E’ però evidente in base alla costante interpretazione di questa Corte, e in ciò sta l’errore della sentenza impugnata, che l’uso della cosa comune, ex art. 1102 c.c., non possa mai estendersi all’occupazione (come accertata nel caso in esame) pressochè integrale del bene, tale da portare, nel concorso degli altri requisiti di legge, all’usucapione della porzione attratta nella propria esclusiva disponibilità (così Cass. Sez. 2, 04/03/2015, n. 4372; Cass. Sez. 2, 14/12/1994, n. 10699). E’ compito del giudice del merito, in presenza di una condotta del condomino consistente nella stabile ed esclusiva occupazione del bene comune (sia pur funzionale al miglior godimento della sua proprietà individuale) non solo valutare in fatto se ne sia alterata la destinazione, ma comunque se vi sia compatibilità con il pari diritto degli altri partecipanti. E’ quindi imposta al giudice, ove sia denunciato il superamento dei limiti imposti dall’art. 1102 c.c., per l’occupazione della cosa comune fatta da un condomino, un’indagine diretta all’accertamento della duplice condizione che il bene, nelle parti residue, sia sufficiente a soddisfare anche le potenziali, analoghe esigenze dei rimanenti partecipanti alla comunione, e che lo stesso, ove tutte le predette esigenze risultino soddisfatte, non perderebbe la sua normale ed originaria destinazione, per il cui mutamento è necessaria l’unanimità dei consensi dei partecipanti (Cass. Sez. 6 – 2, 18/01/2011, n. 1062; Cass.

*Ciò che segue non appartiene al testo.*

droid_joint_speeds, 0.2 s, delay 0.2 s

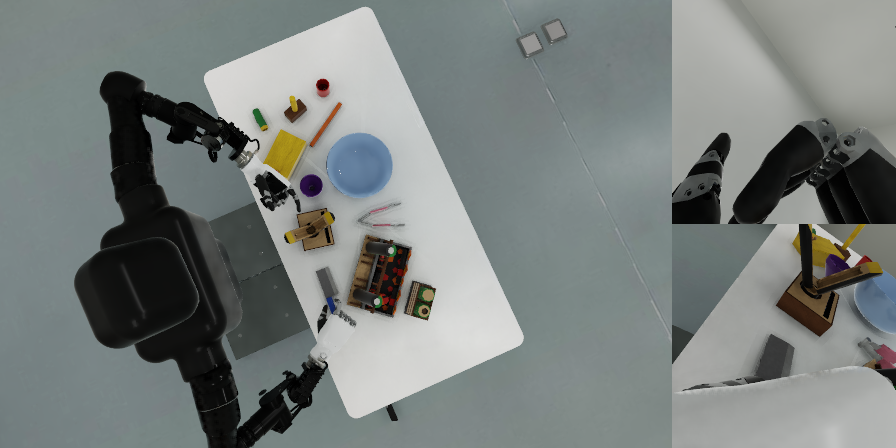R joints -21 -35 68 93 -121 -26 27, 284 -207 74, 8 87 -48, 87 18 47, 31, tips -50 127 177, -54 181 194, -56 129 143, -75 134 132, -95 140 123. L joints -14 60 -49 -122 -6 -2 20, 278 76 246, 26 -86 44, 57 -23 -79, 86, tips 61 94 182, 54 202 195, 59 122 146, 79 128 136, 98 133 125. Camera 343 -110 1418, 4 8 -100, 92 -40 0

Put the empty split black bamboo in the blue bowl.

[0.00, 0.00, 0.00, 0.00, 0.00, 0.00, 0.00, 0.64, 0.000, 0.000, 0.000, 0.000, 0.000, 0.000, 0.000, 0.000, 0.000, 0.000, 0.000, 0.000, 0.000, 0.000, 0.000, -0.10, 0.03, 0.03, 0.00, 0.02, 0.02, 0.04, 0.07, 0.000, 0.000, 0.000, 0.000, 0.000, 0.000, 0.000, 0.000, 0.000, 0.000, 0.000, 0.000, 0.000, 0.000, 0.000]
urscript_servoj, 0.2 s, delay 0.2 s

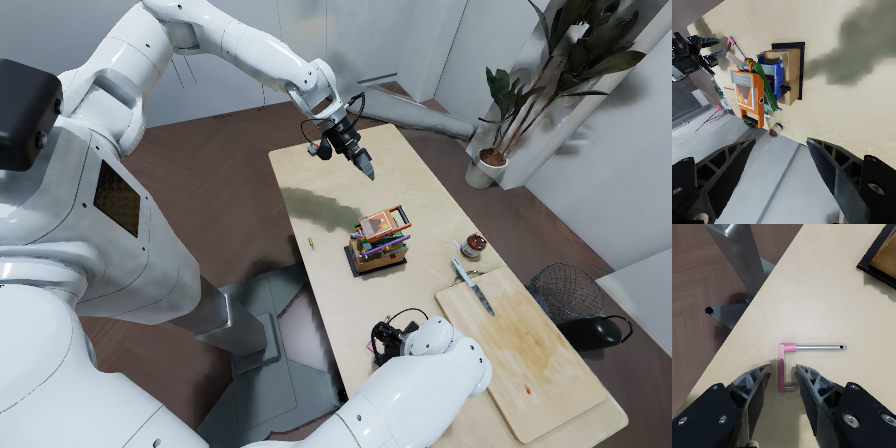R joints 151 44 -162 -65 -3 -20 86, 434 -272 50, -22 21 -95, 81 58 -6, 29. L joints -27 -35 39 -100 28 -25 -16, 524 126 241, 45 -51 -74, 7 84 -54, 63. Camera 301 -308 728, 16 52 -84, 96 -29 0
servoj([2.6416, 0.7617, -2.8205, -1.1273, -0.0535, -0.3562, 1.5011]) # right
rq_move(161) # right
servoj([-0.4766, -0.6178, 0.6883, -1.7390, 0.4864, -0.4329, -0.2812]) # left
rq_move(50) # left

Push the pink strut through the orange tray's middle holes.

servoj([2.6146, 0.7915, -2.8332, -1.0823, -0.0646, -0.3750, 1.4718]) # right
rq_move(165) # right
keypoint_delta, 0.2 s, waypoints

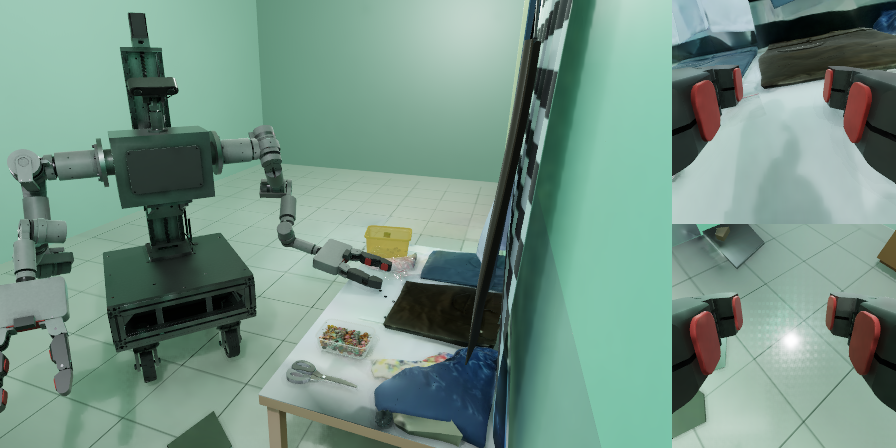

Sez. 2, 14/06/2006, n. 13752).

Il primo motivo di ricorso va pertanto accolto (rimanendo assorbito il secondo motivo in ordine alla regolamentazione delle spese dei precedenti gradi) e va cassata la sentenza impugnata, con rinvio della causa ad altra sezione della Corte d’appello di Trieste, che deciderà uniformandosi al seguente principio:

“L’uso della cosa comune da parte di ciascun condomino è soggetto, ai sensi dell’art. 1102 c.c., al duplice divieto di alterarne la normale ed originaria destinazione (per il cui mutamento è necessaria l’unanimità dei consensi dei partecipanti) e di impedire agli altri condomini di fare parimenti uso della cosa stessa secondo il loro diritto, configurando, pertanto, un abuso la condotta del condomino consistente nella stabile e pressochè integrale occupazione di un “volume tecnico” dell’edificio condominiale, mediante il collocamento di attrezzature ed impianti fissi funzionale al miglior godimento della sua proprietà individuale”.

Il giudice del rinvio provvederà anche alla pronuncia sulle spese del giudizio di cassazione.

PQM

P.Q.M.La Corte accoglie il primo motivo di ricorso, dichiara assorbito il secondo motivo, cassa la sentenza impugnata e rinvia la causa ad altra sezione della Corte d’appello di Trieste, anche per la pronuncia sulle spese del giudizio di cassazione.

Così deciso in Roma, nella Camera di Consiglio della Sezione Sesta – 2 Civile della Corte Suprema di Cassazione, il 12 maggio 2017.